55 NEWS – Wakil Menteri Perdagangan (Wamendag) Dyah Roro Esti meninjau langsung dinamika harga komoditas pangan di Pasar Ciputat, Tangerang Selatan, pada Sabtu (7/3/2026). Kunjungan ini menjadi krusial menjelang perayaan Idul Fitri 2026, di mana pemerintah berupaya keras mengawal stabilitas harga dan menjamin ketersediaan pasokan.
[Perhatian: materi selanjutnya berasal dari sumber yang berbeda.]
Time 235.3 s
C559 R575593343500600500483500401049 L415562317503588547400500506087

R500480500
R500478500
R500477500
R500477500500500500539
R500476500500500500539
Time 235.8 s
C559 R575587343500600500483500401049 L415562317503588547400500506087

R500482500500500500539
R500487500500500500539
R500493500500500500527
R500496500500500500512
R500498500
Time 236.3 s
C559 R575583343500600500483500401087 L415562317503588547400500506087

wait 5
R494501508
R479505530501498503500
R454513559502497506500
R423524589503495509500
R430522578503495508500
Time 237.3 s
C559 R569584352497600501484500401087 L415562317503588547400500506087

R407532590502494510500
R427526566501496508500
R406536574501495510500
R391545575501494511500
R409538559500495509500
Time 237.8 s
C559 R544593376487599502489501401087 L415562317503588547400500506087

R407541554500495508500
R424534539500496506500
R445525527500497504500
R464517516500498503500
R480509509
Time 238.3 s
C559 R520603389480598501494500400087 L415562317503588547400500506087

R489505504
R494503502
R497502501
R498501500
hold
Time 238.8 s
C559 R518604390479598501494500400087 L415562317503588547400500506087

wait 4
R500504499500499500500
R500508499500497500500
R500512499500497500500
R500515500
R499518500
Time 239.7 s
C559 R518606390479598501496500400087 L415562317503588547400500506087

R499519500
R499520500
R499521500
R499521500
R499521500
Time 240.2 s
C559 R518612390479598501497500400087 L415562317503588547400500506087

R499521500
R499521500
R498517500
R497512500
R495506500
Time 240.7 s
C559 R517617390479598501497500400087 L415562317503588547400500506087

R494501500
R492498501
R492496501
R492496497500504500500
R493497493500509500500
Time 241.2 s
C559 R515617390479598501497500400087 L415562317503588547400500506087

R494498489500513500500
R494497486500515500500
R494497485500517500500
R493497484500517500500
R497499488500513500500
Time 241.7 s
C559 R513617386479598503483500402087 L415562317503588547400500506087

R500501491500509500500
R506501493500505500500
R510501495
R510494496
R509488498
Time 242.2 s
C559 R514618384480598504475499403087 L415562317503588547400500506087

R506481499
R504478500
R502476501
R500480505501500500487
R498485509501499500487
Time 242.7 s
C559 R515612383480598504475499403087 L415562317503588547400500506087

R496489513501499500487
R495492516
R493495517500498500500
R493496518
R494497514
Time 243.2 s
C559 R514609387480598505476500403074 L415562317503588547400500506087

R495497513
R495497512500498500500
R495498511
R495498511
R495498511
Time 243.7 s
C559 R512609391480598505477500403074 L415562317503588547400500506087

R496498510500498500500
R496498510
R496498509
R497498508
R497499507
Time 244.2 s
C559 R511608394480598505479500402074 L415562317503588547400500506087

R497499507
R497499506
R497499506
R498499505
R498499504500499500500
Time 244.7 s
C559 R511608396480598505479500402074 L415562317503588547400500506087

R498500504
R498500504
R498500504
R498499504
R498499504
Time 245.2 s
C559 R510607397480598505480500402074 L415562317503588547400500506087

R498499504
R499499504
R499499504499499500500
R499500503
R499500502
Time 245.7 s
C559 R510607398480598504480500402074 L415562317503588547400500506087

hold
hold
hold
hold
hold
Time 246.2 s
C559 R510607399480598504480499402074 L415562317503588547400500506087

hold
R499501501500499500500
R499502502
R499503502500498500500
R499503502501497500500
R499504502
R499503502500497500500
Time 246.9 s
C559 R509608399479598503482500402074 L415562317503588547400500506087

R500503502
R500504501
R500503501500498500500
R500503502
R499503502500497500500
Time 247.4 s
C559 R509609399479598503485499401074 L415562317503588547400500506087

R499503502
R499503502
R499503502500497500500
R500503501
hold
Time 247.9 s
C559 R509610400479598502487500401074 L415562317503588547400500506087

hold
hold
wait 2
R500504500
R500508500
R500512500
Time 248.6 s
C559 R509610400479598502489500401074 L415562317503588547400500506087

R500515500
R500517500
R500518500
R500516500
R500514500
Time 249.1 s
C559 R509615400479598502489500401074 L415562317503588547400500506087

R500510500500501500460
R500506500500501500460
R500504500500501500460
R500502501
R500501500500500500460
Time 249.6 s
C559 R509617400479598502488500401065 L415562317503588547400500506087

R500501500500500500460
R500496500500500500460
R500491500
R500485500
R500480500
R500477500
Namun, sorotan tajam tertuju pada lonjakan harga cabai rawit yang fantastis, menembus angka Rp107.000 per kilogram, jauh melampaui harga acuan pasar.

Related Post
Dalam pernyataannya, Wamendag Roro Esti menegaskan bahwa inspeksi lapangan merupakan langkah fundamental bagi pemerintah untuk memetakan secara akurat tren pergerakan harga komoditas. "Kami perlu melihat langsung kondisi di lapangan, bukan hanya dari laporan, terutama menjelang hari besar keagamaan yang secara historis sering memicu volatilitas harga," ujarnya, menekankan pentingnya data primer dalam perumusan kebijakan ekonomi.

Hasil pemantauan bersama Wakil Wali Kota Tangerang Selatan, Pilar Saga Ichsan, menunjukkan adanya kabar baik di sektor minyak goreng. Harga Minyakita, produk bersubsidi pemerintah, terpantau stabil di level Harga Eceran Tertinggi (HET) Rp15.700 per liter di Pasar Ciputat, memberikan sedikit kelegaan bagi konsumen di tengah potensi tekanan inflasi.
Namun, di sisi lain, cabai rawit menjadi primadona kenaikan harga yang paling mencolok. Dengan harga acuan di kisaran Rp57.000 per kilogram, temuan di lapangan menunjukkan harga aktual yang hampir dua kali lipat. "Lonjakan ini sangat signifikan dan berpotensi membebani daya beli masyarakat, khususnya rumah tangga," kata Roro, menyoroti dampak ekonomi langsung.
Roro menjelaskan bahwa fenomena ini dipicu oleh dua faktor utama. Pertama, peningkatan permintaan yang merupakan pola musiman menjelang hari raya. Kedua, kondisi iklim yang tidak menentu, khususnya curah hujan tinggi, turut menekan volume produksi di sentra-sentra pertanian. "Gangguan cuaca seringkali menjadi biang keladi di balik pasokan yang tersendat dan kenaikan harga," tambahnya, merujuk pada tantangan rantai pasok.
Selain cabai, komoditas bawang juga menunjukkan tren kenaikan tipis, dari sebelumnya Rp38.000 menjadi Rp40.000 per kilogram. Meskipun persentasenya lebih kecil, ini mengindikasikan adanya tekanan harga yang merata pada beberapa bahan pokok.
Untuk mengatasi tantangan ini, pemerintah pusat melalui Kementerian Perdagangan, terus berkoordinasi intensif dengan Badan Pangan Nasional (Bapanas). Fokus utama adalah optimalisasi rantai distribusi guna memastikan stok kebutuhan pokok yang secara nasional diklaim aman, dapat tersalurkan secara efisien ke seluruh wilayah. "Stok memang aman, namun efisiensi distribusi adalah kunci agar harga di tingkat konsumen tetap terkendali," pungkas Roro, menegaskan komitmen pemerintah untuk menjaga stabilitas ekonomi mikro.